Rajni Tilak (27 May 1958 – 30 March 2018) was one of the most prominent Indian Dalit rights activists and a leading voice of Dalit feminism and writing. She served as the executive director of the Centre for Alternative Dalit Media, co-founded the National Association of Dalit Organisations, and served as President of the Dalit Lekhak Sangh (Dalit Writers' Group).

==Early life==
Tilak was born in Old Delhi, India on 27 May 1958 in a family with limited means. Her father was a tailor whose ancestors had migrated to Delhi from the state of Uttar Pradesh.
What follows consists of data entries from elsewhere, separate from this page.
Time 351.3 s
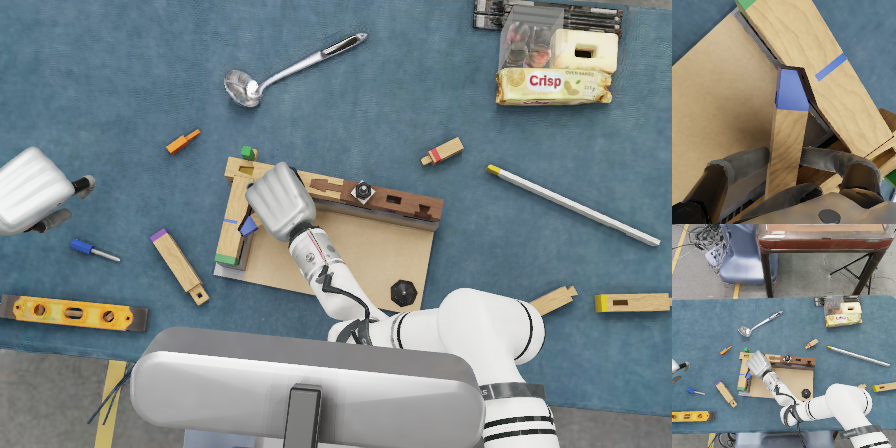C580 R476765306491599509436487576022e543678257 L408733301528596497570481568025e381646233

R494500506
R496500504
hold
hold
Being the first of seven children, she had to give up on her aspiration of becoming a nurse due to lack of financial support and took up a job to aid her family. She had an early interest in writing, expressed by writing a poem called “Ka Se Kahu Dukh Apna” as her first poem. After completing her higher education in 1975, she joined ITI (Industrial Training Institute) for vocational courses like stenography, cutting and tailoring.

== Activism and career ==
While in college at ITI in Delhi, she organised a union for girls protesting the gender based discrimination faced by them. She found her strength as a leader, merging this group with the Progressive Students' Union (PSU). She later split from them citing ideological and political differences. She also went on to organise a 4000-strong organisation of anganwadi workers, to address demands of regularization of pay scale. Over the years Tilak became involved in Dalit activism and also made her mark by also challenging patriarchy within the caste dimension. She organised agitations over the Mathura rape case in 1972 all over Delhi and became associated with Saheli, an autonomous women's group. There onward she began working on issues of health, sanitation, counselling for family planning, rape, molestation, etc.
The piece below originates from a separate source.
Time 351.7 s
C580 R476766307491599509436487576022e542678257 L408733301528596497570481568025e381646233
In the 1980s, Tilak started a union with Bharthiya Dalit Panthers in Delhi. They opened a Dalit theatre group called Ahahwan and started a students' awareness programme by establishing a youth study circle.

She was associated with multiple organisations, such as NACDAOR (National Confederation of Dalit and Adivasi Organizations), CADAM (Center for Alternative Dalit Media), NFDW (National Federation of Dalit Women), Rashtriya Dalit Mahila Andolan (RDMA), and many more.

In 2011, the Bollywood film Aarakshan (directed by Prakash Jha) caused controversy, as the director was alleged to have insulted Dalits. Tilak was asked to view the film before its release. In 2012, she was part of a coalition of Dalit and non-Dalit writers, scholars, and activists who petitioned the National Council of Educational Research and Training (NCERT) to correctly represent the role of Dr. B.R. Ambedkar in school textbooks.

== Literary work ==

- Bharat Ki Pehli Shikshika - Savitribai Phule (1998)
- Padchaap (2000) - volume of poetry
- Buddha Ne Ghar Kyon Chhoda (2005)
- Samkalin Bharthiya Dalit Mahila Lekhan Vol. 1 (2011) - compiled and edited anthology of Dalit women writing
- Samkalin Bharthiya Dalit Mahila Lekhan Vol. 2 (2015)
- Hawa se Bechain Yuvtiyan (2015) - volume of poetry
- Dalit Stree Vimarsh Avum Patrakarita (2016)
- Samkalin Bharthiya Dalit Mahila Lekhan Vol. 3 (2017)
- Savitribai Phule Rachna Samagra (2017) - compiled and translated works of Dalit activist Savitribai Phule
- Apni Zameen Apna Aasman (2017) - autobiography
- Dr. Ambedkar Aur Stree Chintan Ke Dastavez (2018) - compiled and edited

== Awards ==
- Outstanding Woman Achievers Award by National Commission for Women (2013)
- Lifetime Achievement Award at the Dalit Women Speak Out Conference (2017)

==Death==
Tilak died on 30 March 2018 at the age of 59 at St Stephen's Hospital, Delhi. She had been taken to the hospital for treatment for an illness of the spine. She is survived by her daughter- actor, artist, activist and writer Jyotsna Siddharth.

Her death was mourned by several scholars and activists. Condolence meetings were held around the country and tributes were paid on social media websites including by her friend Kavita Srivastava, leader of People's Union for Civil Liberties (PUCL).